Shipments of the Talos II systems include both the source DVD and a letter with a QR Code containing the 40-character PGP Key Fingerprint of the firmware signing key, and a link to where the detached digital signature can be found. For more information on verification of the key itself used to sign the firmware releases, see: The Chain Of Trust. You will need a copy of this signature file along with an extracted ISO image from the DVD to verify the authenticity of the source DVD and the firmware.
Overview
You will need:
- isoinfo. This is a handy little utility which will print the image about a CD you will need to properly copy the disk in a condition where it will be in the exact condition that it was burned. isoinfo is included in the package manager of most Linux distributions.

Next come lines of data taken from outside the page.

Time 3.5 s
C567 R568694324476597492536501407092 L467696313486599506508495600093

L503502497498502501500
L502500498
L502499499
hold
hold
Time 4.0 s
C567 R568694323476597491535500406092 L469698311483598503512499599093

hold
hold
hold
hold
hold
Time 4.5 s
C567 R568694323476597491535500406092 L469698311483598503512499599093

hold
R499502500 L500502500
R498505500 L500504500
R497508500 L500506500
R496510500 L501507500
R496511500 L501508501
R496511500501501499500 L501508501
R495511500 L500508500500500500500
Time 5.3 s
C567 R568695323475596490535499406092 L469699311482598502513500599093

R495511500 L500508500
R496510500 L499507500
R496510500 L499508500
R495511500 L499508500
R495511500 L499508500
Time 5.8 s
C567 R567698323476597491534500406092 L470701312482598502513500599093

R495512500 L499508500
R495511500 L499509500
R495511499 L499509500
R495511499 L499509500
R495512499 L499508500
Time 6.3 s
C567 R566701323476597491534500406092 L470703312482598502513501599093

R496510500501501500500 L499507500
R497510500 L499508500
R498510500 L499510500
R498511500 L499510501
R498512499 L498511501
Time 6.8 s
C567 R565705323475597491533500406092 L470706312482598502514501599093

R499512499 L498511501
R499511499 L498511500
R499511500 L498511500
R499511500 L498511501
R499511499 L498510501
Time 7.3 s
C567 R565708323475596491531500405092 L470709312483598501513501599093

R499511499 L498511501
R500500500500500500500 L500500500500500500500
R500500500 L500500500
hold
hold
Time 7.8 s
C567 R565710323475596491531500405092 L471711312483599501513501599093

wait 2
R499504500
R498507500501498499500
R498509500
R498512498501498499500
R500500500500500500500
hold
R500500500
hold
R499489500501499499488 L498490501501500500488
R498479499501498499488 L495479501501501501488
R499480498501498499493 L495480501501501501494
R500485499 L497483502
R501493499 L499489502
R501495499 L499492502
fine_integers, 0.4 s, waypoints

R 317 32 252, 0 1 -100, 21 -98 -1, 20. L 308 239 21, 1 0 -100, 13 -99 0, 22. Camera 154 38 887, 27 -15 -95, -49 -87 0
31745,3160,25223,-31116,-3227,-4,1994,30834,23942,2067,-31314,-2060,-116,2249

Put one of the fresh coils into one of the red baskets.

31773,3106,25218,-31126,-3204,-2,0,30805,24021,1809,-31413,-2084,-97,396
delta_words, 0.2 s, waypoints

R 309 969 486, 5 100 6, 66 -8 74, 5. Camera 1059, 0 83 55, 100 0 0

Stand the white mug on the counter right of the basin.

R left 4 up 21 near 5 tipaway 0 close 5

- GnuPG, which is usually invoked from the commandline with the command
gpg
. By default, almost every Linux distribution should have GnuPG which provides the necessary functions for handling cryptography. - The letter marked "Important Information" that came in the box with your Talos II. This should have three QR codes on it, one at the front, and two at the back.
- A computer that you can trust to verify the integrity of the Talos. This could be an old Pentium IV you have buried away in your basement that has no networking adapter and is running an operating system installation you consider trustworthy, or an X60 laptop running coreboot from 2005.
- A device that is capable of scanning QR codes that you trust. This could be an old Samsung Galaxy S2 running Replicant that has had cellular antennas removed.
What we will do:
- We will first copy the CD image to someplace on your drive on your secure, trustworthy computer. Because signing and verification only works if the copying is exact, we will use the Unix utility "data definition" to do it after finding out the information on the image.
- Once the drive is copied, we will scan the letter for its QR codes to obtain the PGP Key Fingerprints for the respective keys and copy them down.
- With the PGP key fingerprints scanned, we will then retrieve the keys from Raptor's website or from a PGP Public Key server of our choice via the Internet.
- We will then validate the Chain of Trust (see: Chain Of Trust, Section 2) to ensure that the key is genuine and valid, and opt to trust the key.
- Once the chain of trust is valid, we will verify the digital signature on the CD image. If GnuPG verifies that the signature is valid and from a trusted key, we can be reasonably confident that Raptor authorized the sending of the CD image, and it has not been modified since.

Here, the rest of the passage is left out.